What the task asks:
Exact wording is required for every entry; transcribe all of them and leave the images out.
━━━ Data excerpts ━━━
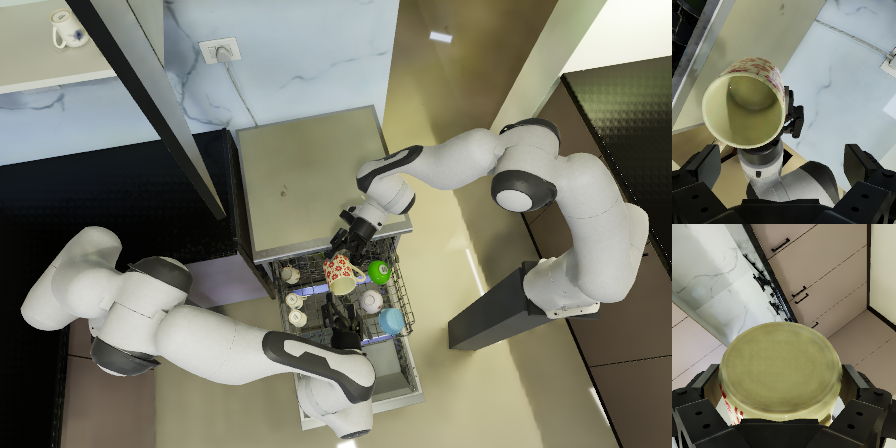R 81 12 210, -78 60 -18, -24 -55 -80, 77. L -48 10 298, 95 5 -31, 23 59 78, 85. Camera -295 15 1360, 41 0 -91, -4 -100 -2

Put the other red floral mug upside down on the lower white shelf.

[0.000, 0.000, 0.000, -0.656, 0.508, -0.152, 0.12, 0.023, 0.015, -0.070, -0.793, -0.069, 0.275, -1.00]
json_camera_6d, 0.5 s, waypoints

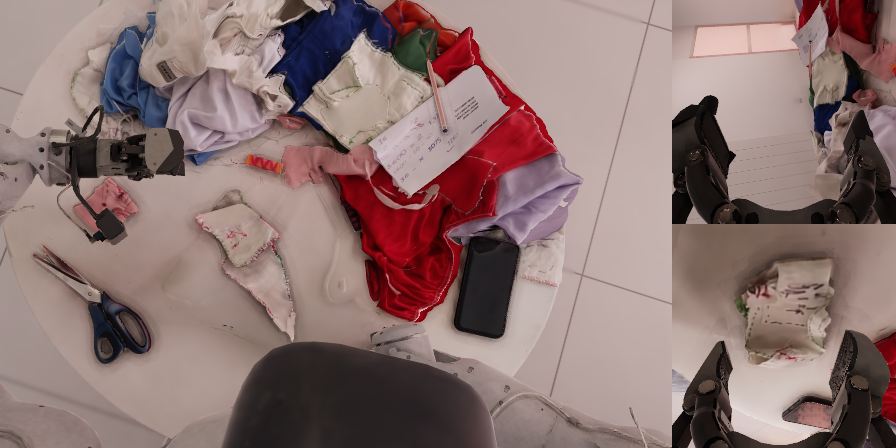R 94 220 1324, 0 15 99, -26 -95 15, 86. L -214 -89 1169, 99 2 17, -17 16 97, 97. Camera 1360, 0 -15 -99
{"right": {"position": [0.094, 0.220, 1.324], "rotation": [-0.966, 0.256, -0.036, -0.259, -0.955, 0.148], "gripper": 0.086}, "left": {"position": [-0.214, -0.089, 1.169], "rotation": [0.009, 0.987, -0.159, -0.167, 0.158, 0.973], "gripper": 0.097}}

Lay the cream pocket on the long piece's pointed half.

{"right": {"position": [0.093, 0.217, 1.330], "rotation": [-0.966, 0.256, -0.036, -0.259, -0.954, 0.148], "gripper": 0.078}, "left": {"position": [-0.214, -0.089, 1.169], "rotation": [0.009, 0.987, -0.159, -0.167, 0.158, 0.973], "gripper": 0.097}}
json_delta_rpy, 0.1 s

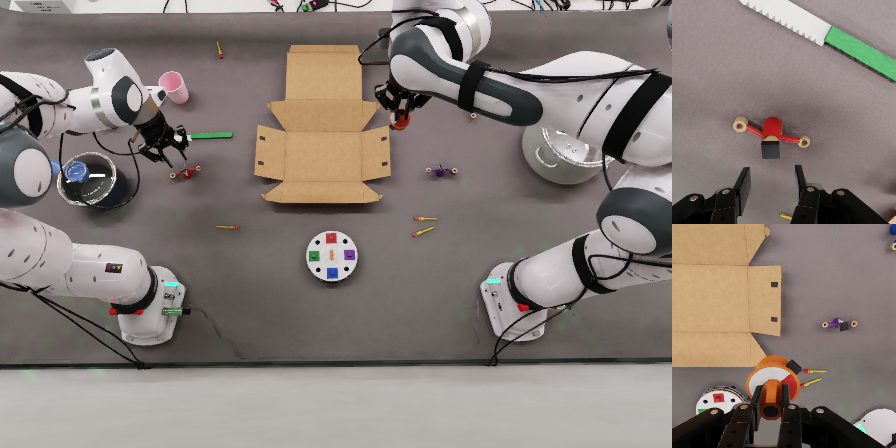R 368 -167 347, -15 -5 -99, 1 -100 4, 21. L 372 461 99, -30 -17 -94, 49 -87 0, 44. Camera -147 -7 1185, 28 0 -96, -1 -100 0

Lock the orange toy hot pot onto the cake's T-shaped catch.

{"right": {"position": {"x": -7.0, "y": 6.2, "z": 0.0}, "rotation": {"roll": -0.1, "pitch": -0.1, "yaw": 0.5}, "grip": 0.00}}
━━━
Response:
R 81 12 210, -78 60 -18, -24 -55 -80, 77. L -48 10 298, 95 5 -31, 23 59 78, 85. Camera -295 15 1360, 41 0 -91, -4 -100 -2

Put the other red floral mug upside down on the lower white shelf.

[0.000, 0.000, 0.000, -0.656, 0.508, -0.152, 0.12, 0.023, 0.015, -0.070, -0.793, -0.069, 0.275, -1.00]
json_camera_6d, 0.5 s, waypoints

R 94 220 1324, 0 15 99, -26 -95 15, 86. L -214 -89 1169, 99 2 17, -17 16 97, 97. Camera 1360, 0 -15 -99
{"right": {"position": [0.094, 0.220, 1.324], "rotation": [-0.966, 0.256, -0.036, -0.259, -0.955, 0.148], "gripper": 0.086}, "left": {"position": [-0.214, -0.089, 1.169], "rotation": [0.009, 0.987, -0.159, -0.167, 0.158, 0.973], "gripper": 0.097}}

Lay the cream pocket on the long piece's pointed half.

{"right": {"position": [0.093, 0.217, 1.330], "rotation": [-0.966, 0.256, -0.036, -0.259, -0.954, 0.148], "gripper": 0.078}, "left": {"position": [-0.214, -0.089, 1.169], "rotation": [0.009, 0.987, -0.159, -0.167, 0.158, 0.973], "gripper": 0.097}}
json_delta_rpy, 0.1 s

R 368 -167 347, -15 -5 -99, 1 -100 4, 21. L 372 461 99, -30 -17 -94, 49 -87 0, 44. Camera -147 -7 1185, 28 0 -96, -1 -100 0

Lock the orange toy hot pot onto the cake's T-shaped catch.

{"right": {"position": {"x": -7.0, "y": 6.2, "z": 0.0}, "rotation": {"roll": -0.1, "pitch": -0.1, "yaw": 0.5}, "grip": 0.00}}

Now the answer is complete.